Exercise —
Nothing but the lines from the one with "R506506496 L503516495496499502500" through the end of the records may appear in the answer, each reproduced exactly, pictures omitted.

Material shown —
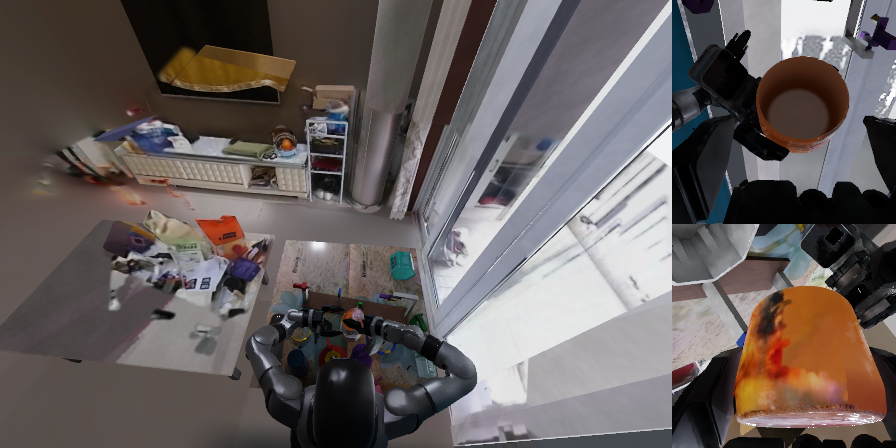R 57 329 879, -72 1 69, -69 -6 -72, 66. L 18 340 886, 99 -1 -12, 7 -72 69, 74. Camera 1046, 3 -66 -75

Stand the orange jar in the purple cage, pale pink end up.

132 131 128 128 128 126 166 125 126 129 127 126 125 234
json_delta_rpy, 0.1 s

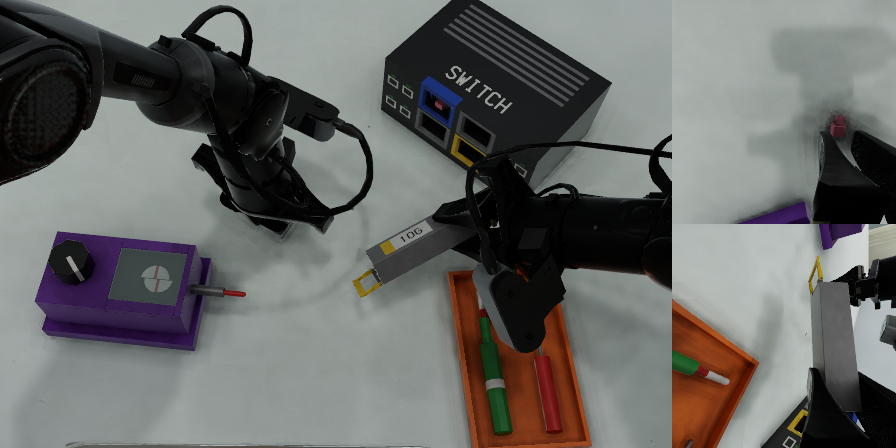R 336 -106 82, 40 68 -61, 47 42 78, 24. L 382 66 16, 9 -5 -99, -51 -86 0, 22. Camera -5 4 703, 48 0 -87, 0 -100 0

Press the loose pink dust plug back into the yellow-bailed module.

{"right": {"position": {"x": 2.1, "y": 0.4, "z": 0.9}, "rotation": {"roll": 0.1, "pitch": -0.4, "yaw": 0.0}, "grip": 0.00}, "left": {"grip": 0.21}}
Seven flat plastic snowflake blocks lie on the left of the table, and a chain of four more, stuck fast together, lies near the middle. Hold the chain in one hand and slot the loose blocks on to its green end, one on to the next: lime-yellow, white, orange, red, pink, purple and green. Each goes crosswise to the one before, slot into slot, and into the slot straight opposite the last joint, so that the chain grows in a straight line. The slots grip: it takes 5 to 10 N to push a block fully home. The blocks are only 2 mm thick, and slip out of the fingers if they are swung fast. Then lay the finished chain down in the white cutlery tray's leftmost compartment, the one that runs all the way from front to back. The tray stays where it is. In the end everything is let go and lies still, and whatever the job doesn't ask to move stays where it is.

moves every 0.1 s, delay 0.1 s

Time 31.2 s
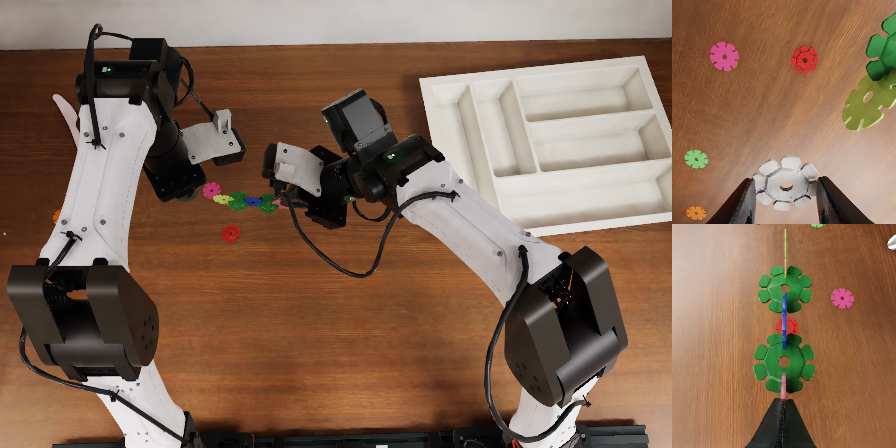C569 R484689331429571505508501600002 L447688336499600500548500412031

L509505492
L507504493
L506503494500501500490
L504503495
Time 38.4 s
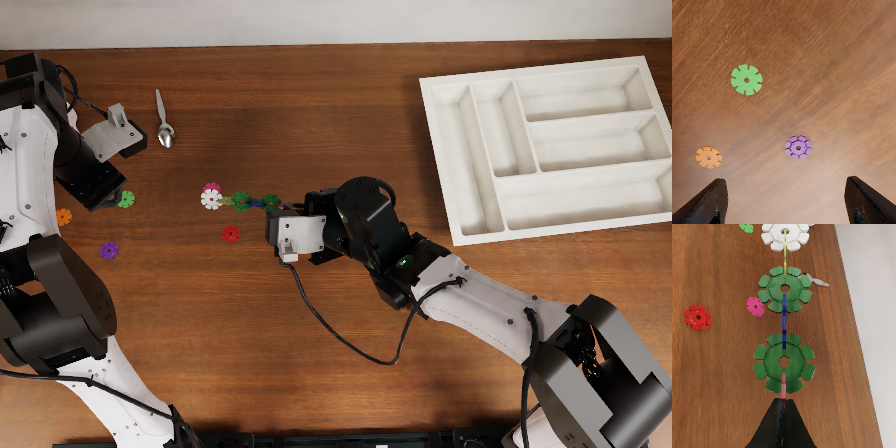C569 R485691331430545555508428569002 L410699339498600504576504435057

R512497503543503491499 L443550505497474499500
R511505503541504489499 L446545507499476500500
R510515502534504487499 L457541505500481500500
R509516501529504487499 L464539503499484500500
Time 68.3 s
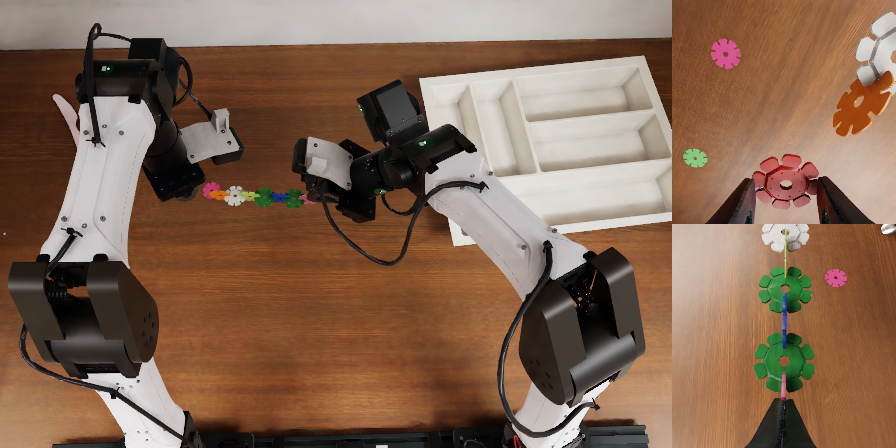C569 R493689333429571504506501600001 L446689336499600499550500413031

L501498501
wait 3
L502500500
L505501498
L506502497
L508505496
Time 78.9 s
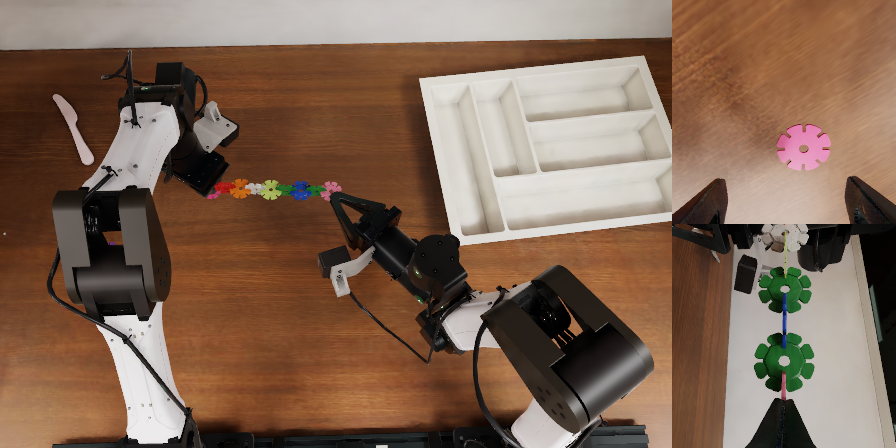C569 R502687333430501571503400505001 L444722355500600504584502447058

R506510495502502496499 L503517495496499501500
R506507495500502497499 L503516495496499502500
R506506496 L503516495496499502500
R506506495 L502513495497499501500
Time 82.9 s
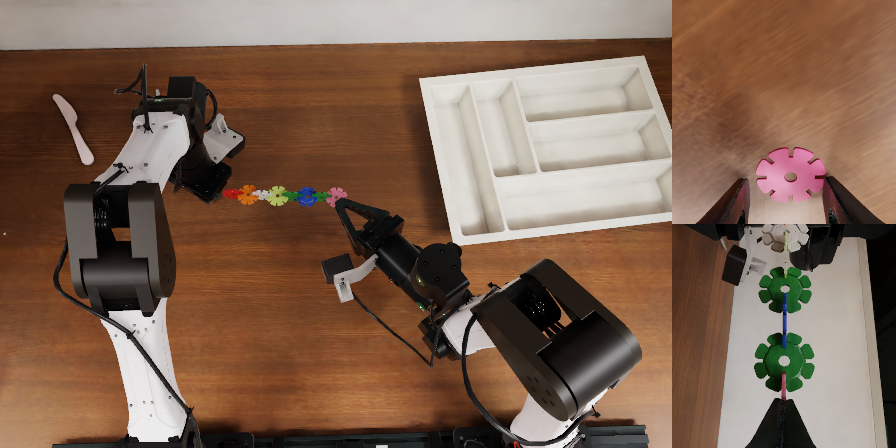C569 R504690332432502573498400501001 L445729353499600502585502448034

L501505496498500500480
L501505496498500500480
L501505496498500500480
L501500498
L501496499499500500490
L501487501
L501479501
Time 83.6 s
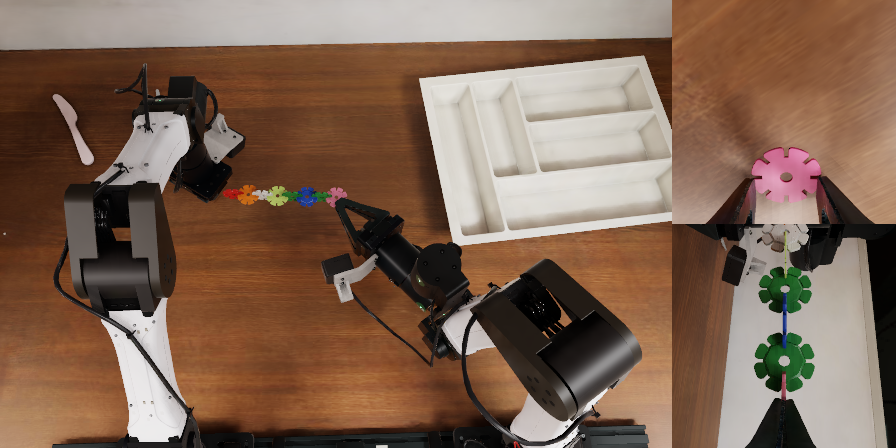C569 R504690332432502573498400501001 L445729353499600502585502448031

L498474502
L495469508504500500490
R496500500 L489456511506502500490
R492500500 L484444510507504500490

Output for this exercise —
R506506496 L503516495496499502500
R506506495 L502513495497499501500
Time 82.9 s
C569 R504690332432502573498400501001 L445729353499600502585502448034

L501505496498500500480
L501505496498500500480
L501505496498500500480
L501500498
L501496499499500500490
L501487501
L501479501
Time 83.6 s
C569 R504690332432502573498400501001 L445729353499600502585502448031

L498474502
L495469508504500500490
R496500500 L489456511506502500490
R492500500 L484444510507504500490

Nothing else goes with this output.